Practice (5), recalling to mind the intentions to prevent and know unskillful states, can also be called “setting an intention,” or committing to an intention and effort. One remembers the intention, recalls one’s previous commitments to it, and commits or re-commits again. Besides this “setting your will,” you’re also setting the intention to remember the intention, or remember the commitment. Like (4), this can be done in the midst of observing, recognizing, and/or restraining a state or impulse, or it can be done in anticipation of some activity, or again simply as a reflective exercise.
Closing Remarks
Those five practices or activities are what first came to mind when thinking about what helps me to attempt the first great effort through the application and development of mindfulness. Again, I am not particularly accomplished at this, but maybe that means what helps me may help others as well. These things are in some ways simple, but they are not necessarily easy.

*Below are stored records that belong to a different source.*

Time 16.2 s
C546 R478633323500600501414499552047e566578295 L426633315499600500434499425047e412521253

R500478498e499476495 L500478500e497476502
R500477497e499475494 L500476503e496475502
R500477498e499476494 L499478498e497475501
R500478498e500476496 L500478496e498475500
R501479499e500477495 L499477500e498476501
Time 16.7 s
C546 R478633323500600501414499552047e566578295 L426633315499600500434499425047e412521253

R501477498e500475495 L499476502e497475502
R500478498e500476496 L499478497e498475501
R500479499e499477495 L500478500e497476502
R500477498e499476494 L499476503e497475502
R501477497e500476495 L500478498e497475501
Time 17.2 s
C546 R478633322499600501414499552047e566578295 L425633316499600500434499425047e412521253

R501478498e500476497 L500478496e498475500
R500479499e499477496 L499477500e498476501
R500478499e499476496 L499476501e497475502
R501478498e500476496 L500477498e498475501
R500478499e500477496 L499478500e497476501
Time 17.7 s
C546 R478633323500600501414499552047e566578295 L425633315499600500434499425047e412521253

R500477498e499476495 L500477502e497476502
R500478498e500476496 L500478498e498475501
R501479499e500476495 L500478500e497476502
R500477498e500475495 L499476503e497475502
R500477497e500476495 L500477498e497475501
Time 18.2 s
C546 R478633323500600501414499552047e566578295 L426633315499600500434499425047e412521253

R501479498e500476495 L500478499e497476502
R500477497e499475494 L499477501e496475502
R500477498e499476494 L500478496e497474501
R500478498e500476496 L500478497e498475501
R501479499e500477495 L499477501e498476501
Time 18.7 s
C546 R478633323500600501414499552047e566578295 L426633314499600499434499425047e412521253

They also, I find, will tend to open up an ever more complex domain of experience or experiential awareness — in terms of the details and depth of which one begins to become aware. But that itself can be difficult and present challenges. It doesn’t necessarily immediately feel good, especially when you become aware of unskillful states in their unskillfulness, yet the philosophers make a strong case that the gradual training in wisdom is worth it.
I’ll attempt to pursue this practical topic further in subsequent posts, perhaps drawing more directly from Gunaratana’s discussion of the matter.